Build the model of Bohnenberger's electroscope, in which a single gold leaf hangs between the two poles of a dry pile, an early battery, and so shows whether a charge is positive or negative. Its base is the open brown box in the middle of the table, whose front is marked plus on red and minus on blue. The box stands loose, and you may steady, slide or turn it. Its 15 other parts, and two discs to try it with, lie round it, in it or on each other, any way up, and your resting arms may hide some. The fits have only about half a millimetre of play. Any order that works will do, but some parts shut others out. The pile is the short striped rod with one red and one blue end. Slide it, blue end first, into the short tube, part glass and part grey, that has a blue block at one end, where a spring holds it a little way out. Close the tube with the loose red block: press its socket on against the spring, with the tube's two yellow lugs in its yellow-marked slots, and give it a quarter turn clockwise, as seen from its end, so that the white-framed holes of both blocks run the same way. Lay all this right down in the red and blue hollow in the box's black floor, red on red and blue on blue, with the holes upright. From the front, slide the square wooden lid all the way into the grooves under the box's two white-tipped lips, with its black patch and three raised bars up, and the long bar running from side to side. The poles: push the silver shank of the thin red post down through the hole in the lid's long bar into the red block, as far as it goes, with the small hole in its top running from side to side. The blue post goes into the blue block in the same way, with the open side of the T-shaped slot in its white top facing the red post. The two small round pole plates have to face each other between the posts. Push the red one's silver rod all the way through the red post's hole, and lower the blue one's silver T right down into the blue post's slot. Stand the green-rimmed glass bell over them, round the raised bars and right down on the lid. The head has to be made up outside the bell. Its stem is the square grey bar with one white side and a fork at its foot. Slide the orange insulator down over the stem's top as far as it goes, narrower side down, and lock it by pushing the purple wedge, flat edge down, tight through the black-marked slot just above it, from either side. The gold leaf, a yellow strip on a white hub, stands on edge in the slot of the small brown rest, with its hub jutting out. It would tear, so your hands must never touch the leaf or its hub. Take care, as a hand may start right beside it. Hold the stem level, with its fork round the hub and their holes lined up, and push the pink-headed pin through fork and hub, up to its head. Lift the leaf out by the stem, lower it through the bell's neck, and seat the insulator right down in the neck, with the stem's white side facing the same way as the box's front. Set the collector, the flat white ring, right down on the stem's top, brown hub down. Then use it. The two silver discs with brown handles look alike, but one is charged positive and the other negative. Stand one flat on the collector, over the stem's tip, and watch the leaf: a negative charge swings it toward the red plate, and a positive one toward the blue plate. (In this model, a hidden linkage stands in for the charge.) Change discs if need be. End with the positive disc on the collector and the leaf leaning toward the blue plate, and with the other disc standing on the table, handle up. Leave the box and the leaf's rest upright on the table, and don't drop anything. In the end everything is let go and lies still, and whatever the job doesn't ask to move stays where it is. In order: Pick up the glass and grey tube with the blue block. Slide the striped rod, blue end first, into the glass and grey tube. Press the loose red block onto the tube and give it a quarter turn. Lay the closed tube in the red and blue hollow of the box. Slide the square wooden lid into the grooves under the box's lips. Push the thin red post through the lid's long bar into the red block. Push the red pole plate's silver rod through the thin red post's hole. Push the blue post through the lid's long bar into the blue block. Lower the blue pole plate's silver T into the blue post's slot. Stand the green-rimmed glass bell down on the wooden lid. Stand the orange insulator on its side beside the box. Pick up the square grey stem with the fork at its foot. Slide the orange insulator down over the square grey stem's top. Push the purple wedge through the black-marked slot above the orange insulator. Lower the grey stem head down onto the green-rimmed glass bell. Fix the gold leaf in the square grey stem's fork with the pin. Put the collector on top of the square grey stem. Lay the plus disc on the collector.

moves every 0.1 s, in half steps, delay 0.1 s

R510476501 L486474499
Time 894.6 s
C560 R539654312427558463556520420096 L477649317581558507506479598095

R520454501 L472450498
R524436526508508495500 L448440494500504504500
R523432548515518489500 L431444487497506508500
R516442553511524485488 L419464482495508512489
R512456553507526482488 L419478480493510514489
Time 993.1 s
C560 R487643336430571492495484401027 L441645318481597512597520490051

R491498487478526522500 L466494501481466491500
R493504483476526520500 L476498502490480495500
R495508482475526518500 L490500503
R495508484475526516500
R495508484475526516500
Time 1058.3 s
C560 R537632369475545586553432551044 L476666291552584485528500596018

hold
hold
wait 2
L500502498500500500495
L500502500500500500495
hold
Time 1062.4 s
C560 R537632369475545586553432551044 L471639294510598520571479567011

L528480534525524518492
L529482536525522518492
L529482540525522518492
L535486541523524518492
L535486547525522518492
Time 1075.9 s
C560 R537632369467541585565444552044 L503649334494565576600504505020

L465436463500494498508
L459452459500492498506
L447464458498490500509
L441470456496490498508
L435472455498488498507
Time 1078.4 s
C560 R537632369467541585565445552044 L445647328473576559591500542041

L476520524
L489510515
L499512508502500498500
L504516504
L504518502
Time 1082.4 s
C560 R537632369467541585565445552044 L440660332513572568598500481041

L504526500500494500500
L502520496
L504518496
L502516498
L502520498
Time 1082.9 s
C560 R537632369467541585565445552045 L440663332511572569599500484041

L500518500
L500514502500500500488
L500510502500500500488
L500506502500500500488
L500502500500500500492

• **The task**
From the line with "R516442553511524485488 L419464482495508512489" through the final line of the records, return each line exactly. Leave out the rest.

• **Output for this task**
R516442553511524485488 L419464482495508512489
R512456553507526482488 L419478480493510514489
Time 993.1 s
C560 R487643336430571492495484401027 L441645318481597512597520490051

R491498487478526522500 L466494501481466491500
R493504483476526520500 L476498502490480495500
R495508482475526518500 L490500503
R495508484475526516500
R495508484475526516500
Time 1058.3 s
C560 R537632369475545586553432551044 L476666291552584485528500596018

hold
hold
wait 2
L500502498500500500495
L500502500500500500495
hold
Time 1062.4 s
C560 R537632369475545586553432551044 L471639294510598520571479567011

L528480534525524518492
L529482536525522518492
L529482540525522518492
L535486541523524518492
L535486547525522518492
Time 1075.9 s
C560 R537632369467541585565444552044 L503649334494565576600504505020

L465436463500494498508
L459452459500492498506
L447464458498490500509
L441470456496490498508
L435472455498488498507
Time 1078.4 s
C560 R537632369467541585565445552044 L445647328473576559591500542041

L476520524
L489510515
L499512508502500498500
L504516504
L504518502
Time 1082.4 s
C560 R537632369467541585565445552044 L440660332513572568598500481041

L504526500500494500500
L502520496
L504518496
L502516498
L502520498
Time 1082.9 s
C560 R537632369467541585565445552045 L440663332511572569599500484041

L500518500
L500514502500500500488
L500510502500500500488
L500506502500500500488
L500502500500500500492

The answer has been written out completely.